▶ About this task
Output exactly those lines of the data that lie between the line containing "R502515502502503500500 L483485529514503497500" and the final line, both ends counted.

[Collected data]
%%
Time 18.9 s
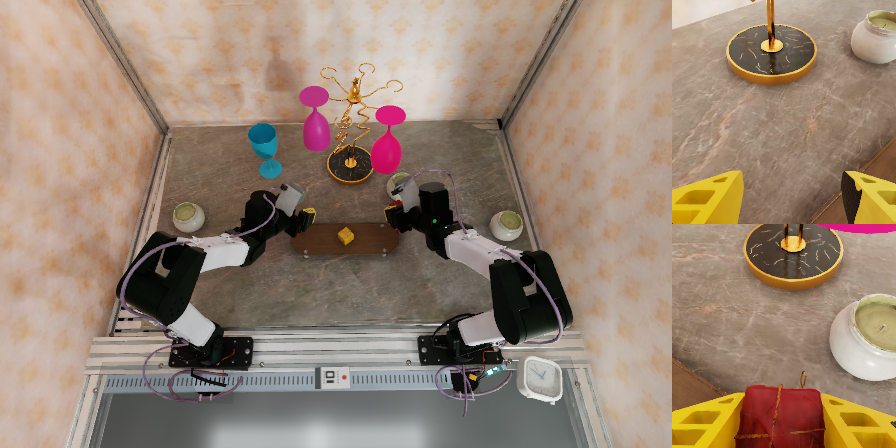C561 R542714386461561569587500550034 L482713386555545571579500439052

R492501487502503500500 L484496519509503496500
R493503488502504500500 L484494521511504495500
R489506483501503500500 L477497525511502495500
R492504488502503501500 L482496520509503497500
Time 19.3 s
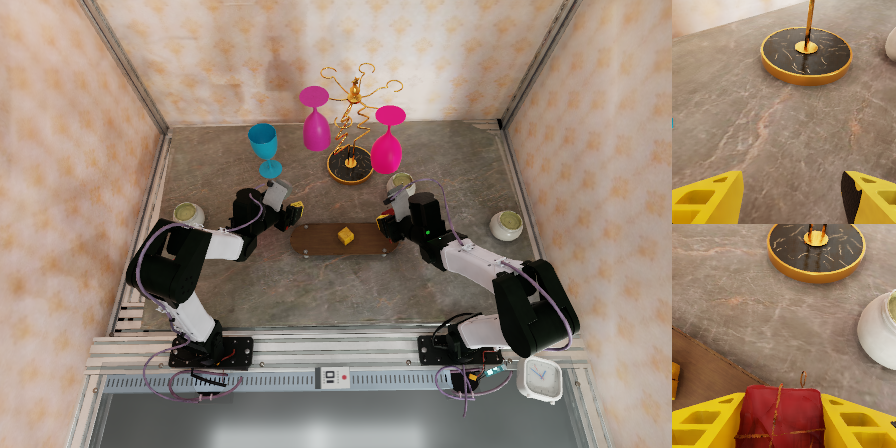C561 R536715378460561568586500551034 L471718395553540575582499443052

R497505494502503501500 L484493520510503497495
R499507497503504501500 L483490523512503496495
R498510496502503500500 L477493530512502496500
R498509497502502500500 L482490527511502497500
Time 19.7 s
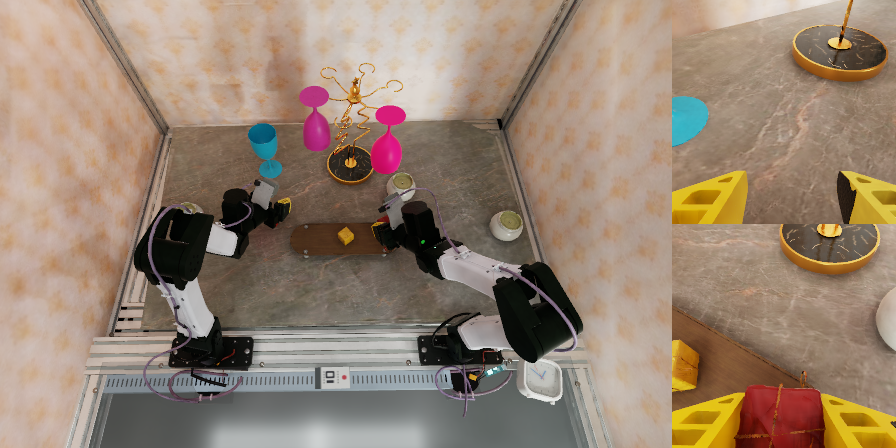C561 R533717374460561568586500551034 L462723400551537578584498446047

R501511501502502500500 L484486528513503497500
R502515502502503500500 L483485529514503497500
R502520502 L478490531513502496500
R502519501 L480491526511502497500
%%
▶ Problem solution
R502515502502503500500 L483485529514503497500
R502520502 L478490531513502496500
R502519501 L480491526511502497500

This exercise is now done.